Political changes around the world have led to an unpredictable real estate market in the UK and a cautious attitude amongst potential property buyers. Activity levels have already started slowing down, and the entire market could be on hold for spring and summer, usually the prime buying season.
The anticipation of the upcoming snap general election is likely to cause the major slump to last until after the outcome is certain.
Over the past 12 months, there have been many changes in the government landscape, with three crucial political matters affecting the property market. The stamp duty increase, EU referendum, and US general election caused significant shifts in the real estate market and house price growth rates.

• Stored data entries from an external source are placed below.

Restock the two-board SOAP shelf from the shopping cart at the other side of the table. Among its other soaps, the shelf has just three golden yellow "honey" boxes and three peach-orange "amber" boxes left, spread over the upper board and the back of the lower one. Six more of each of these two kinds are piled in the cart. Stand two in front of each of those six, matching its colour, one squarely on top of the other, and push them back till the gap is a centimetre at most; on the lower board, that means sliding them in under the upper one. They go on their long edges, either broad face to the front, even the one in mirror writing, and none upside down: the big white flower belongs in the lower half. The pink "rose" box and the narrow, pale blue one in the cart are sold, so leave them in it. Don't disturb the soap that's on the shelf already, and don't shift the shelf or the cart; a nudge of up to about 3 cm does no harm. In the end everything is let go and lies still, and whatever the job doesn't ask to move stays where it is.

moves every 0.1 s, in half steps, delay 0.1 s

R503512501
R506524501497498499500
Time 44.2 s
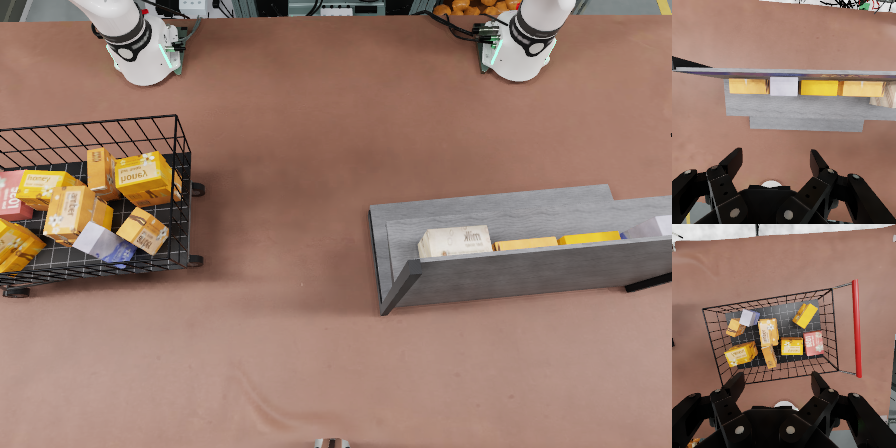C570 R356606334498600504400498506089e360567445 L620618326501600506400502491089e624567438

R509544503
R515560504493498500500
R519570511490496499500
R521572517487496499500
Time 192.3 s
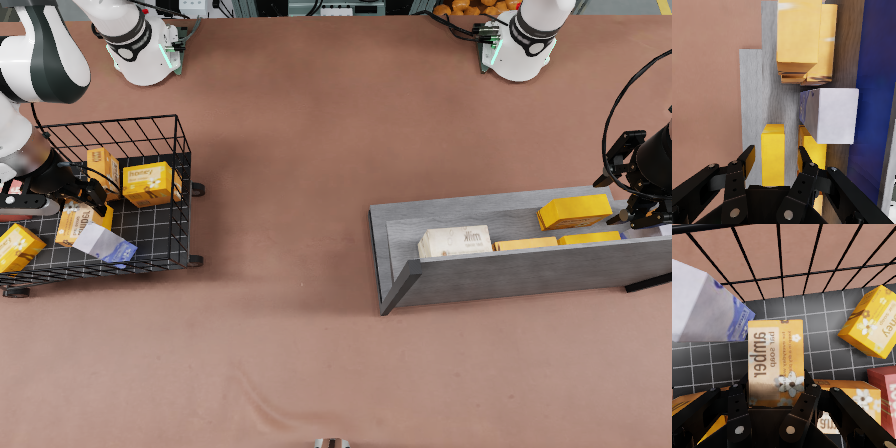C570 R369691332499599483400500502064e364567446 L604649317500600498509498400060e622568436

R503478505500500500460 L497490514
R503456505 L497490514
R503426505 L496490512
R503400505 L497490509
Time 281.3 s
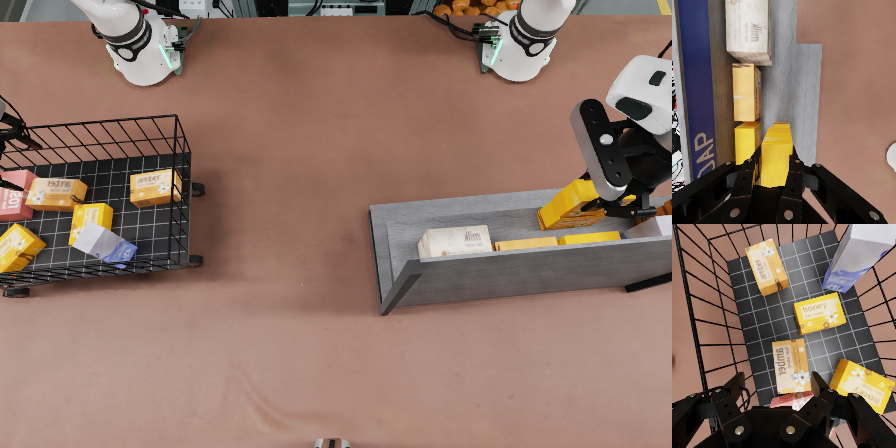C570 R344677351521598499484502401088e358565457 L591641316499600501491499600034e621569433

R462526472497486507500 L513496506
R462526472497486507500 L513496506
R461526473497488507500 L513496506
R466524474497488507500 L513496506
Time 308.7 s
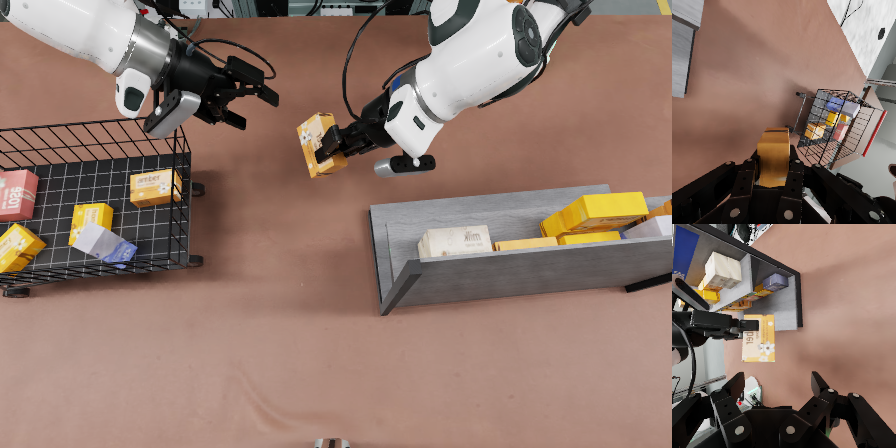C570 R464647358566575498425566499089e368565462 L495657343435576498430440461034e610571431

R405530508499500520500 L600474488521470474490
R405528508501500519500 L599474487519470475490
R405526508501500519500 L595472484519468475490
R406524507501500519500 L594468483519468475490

With potential buyers seeking certainty and predictability, these changes to the political scene can influence consumer behaviour substantially. The upcoming general election, due to take place on the 8th of June, has added to the hesitation among potential buyers and resulted in comparable repercussions to the prior issues faced over the last year.
The EU referendum in June 2016, resulted in property prices declining continuously, which hadn’t been experienced in four years, and average house values falling to £214,140 across the nation. The number of new properties registered in the UK also decreased by 15 percent, with a sizeable 62 percent drop in London.
It wasn’t until September that property prices began to increase again. Since this increase, the Royal Institution of Chartered Surveyors (RICs), predicted that prices would continue to rise over the next five years, at a rate of 3.3 percent.
The latest report conducted by RICs, however, has revealed a remarkably low level of properties entering the market; which can partly be attributed to the three percent stamp duty increase introduced in March 2016. Potential buyers are investing in their existing properties as opposed to buying new, in order to avoid the additional fees.
Activity among landlords has also slowed due to their property profiles rising in overheads and considerable stamp duty costs, leading to investor demand declining substantially.
The snap general election appears to be a breaking point, with the real estate market applying the brakes as buyers and sellers alike proceed with caution and concern.
House price growth trends, post Brexit
Although September looked promising for the UK property market, with house prices levelling out and demand for new properties increasing, affordability pressures continue to take their toll on Britain and property prices have started to fall again.
As the rate of inflation continues to grow and is predicted to reach three percent by summer due to the declining pound sterling, and weak salary growth adding further concern, house prices across Britain fell by an average 0.3 percent in March and 0.4 percent in April.
This decline has led to the first consecutive monthly decline in close to five years. Annual house price growth has also been affected, sitting at 2.6 percent, a record low since June 2013. It has not yet finished declining and is estimated to fall to two percent over the coming months, which is over half the annual growth rate of 4.5 percent in 2016.
Even with falling house prices, the average price tag is almost six times more than the income of a typical household in the UK, and even more significant in the capital, with the average property priced at 12 times more.
On the high-end real estate market, there has been 14 percent fewer transactions on properties valued over £500,000. However, some of prime central London’s luxury neighbourhoods, remain stable and have seen less drastic declines.
In 2016, Mayfair real estate had a 25 percent increase in properties entering the market over 2015, and 67 percent more than 2014. The biggest change that the district has seen is a decline in houses for sale and a spike in flats, with a 40 percent rise. Although the prices of properties decreased in 2016, achieved asking price on sales only fell by three percent.
Which districts will experience the biggest changes?
Market predictions do not see a stable property market until 2018, with house prices estimated to decrease by a further 1.5 percent in London this year, before experiencing a rise. With shifts in house prices and stamp duty costs being less dramatic outside of the capital, it appears that London will take more time to recover than the rest of Britain.
Some areas around the UK have recorded house price growth this year, in spite of the cost of living reaching a 12 year high in some northern cities. Manchester, Birmingham, and Newcastle each reported healthy growth for the first time since mid-2005, at 8.8 percent, 8.1 percent, and 5.6 percent, respectively.
More expensive locations, such as London and Cambridge, have fallen from their usual spots at the top of the house price growth list, reporting rates of 4.9 percent and 1.7 percent.
Although the announcement of a snap election has caused the market to slow, the property market is expected to balance itself out next year and grow over the next five years, even in the event of a ‘hard Brexit’.
London has always attracted investors from around the world and rarely fails to return on investment. It is expected to continue to be in demand moving forward and continue its track record.